Blakstad, Hanne; Mendoza Mireles, Eduardo Erasmo; Kierulf-Vieira, Kirsten Strømme; Singireddy, Divija; Mdala, Ibrahimu; Heggebø, Liv Cathrine; Magelssen, Henriette; Sprauten, Mette; Johannesen, Tom Børge; Leske, Henning; Niehusmann, Pitt; Skogen, Karoline; Helseth, Eirik; Emblem, Kyrre Eeg; Vik-Mo, Einar O; Brandal, Petter.
Afiliação
  • Blakstad H; Department of Oncology, Oslo University Hospital, Oslo, Norway. hanbla@ous-hf.no.
  • Mendoza Mireles EE; Institute of Clinical Medicine, University of Oslo, Oslo, Norway. hanbla@ous-hf.no.
  • Kierulf-Vieira KS; Department of Neurosurgery, Oslo University Hospital, Oslo, Norway.
  • Singireddy D; Vilhelm Magnus Laboratory, Institute for Surgical Research, Oslo University Hospital, Oslo, Norway.
  • Mdala I; Vilhelm Magnus Laboratory, Institute for Surgical Research, Oslo University Hospital, Oslo, Norway.
  • Heggebø LC; Institute of Health and Society, Faculty of Medicine, University of Oslo, Oslo, Norway.
  • Magelssen H; Institute of Health and Society, Faculty of Medicine, University of Oslo, Oslo, Norway.
  • Sprauten M; Institute of Health and Society, Faculty of Medicine, University of Oslo, Oslo, Norway.
  • Johannesen TB; Department of Oncology, Oslo University Hospital, Oslo, Norway.
  • Leske H; Institute of Clinical Medicine, University of Oslo, Oslo, Norway.
  • Niehusmann P; Department of Oncology, Oslo University Hospital, Oslo, Norway.
  • Skogen K; Department of Oncology, Oslo University Hospital, Oslo, Norway.
  • Helseth E; Department of Oncology, Oslo University Hospital, Oslo, Norway.
  • Emblem KE; Cancer Registry of Norway, Oslo, Norway.
  • Vik-Mo EO; Vilhelm Magnus Laboratory, Institute for Surgical Research, Oslo University Hospital, Oslo, Norway.
  • Brandal P; Department of Pathology, Oslo University Hospital, Oslo, Norway.
J Neurooncol ; 169(1): 137-145, 2024 Aug.
Article em En | MEDLINE | ID: mdl-38762830
ABSTRACT

PURPOSE:

Glioblastoma (GBM) is an aggressive brain tumor in which primary therapy is standardized and consists of surgery, radiotherapy (RT), and chemotherapy.
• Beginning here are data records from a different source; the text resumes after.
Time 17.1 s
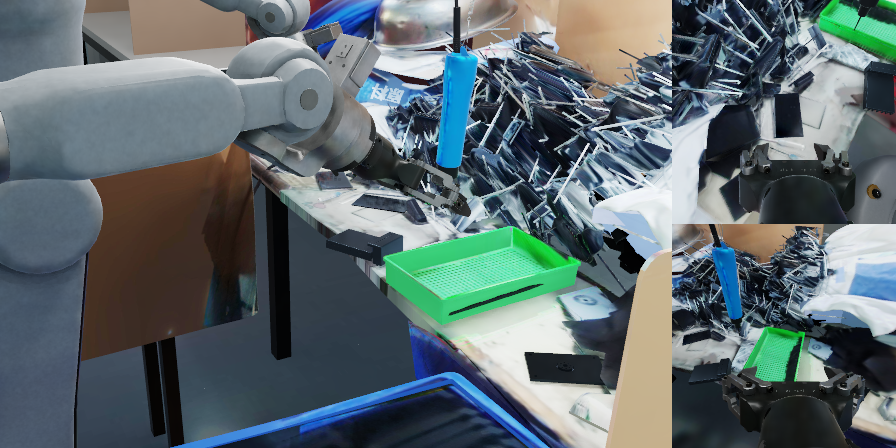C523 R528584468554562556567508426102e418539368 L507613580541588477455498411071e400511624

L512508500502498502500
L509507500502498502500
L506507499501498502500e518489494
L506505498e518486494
However, the optimal time from surgery to start of RT is unknown. A high-grade glioma cancer patient pathway (CPP) was implemented in Norway in 2015 to avoid non-medical delays and regional disparity, and to optimize information flow to patients. This study investigated how CPP affected time to RT after surgery and overall survival.

METHODS:

This study included consecutive GBM patients diagnosed in South-Eastern Norway Regional Health Authority from 2006 to 2019 and treated with RT. The pre CPP implementation group constituted patients diagnosed 2006-2014, and the post CPP implementation group constituted patients diagnosed 2016-2019. We evaluated timing of RT and survival in relation to CPP implementation.

RESULTS:

A total of 1212 patients with GBM were included. CPP implementation was associated with significantly better outcomes (p < 0.001). Median overall survival was 12.9 months. The odds of receiving RT within four weeks after surgery were significantly higher post CPP implementation (p < 0.001). We found no difference in survival dependent on timing of RT below 4, 4-6 or more than 6 weeks (p = 0.349). Prognostic factors for better outcomes in adjusted analyses were female sex (p = 0.005), younger age (p < 0.001), solitary tumors (p = 0.008), gross total resection (p < 0.001), and higher RT dose (p < 0.001).

CONCLUSION:

CPP implementation significantly reduced time to start of postoperative RT. Survival was significantly longer in the period after the CPP implementation, however, timing of postoperative RT relative to time of surgery did not impact survival.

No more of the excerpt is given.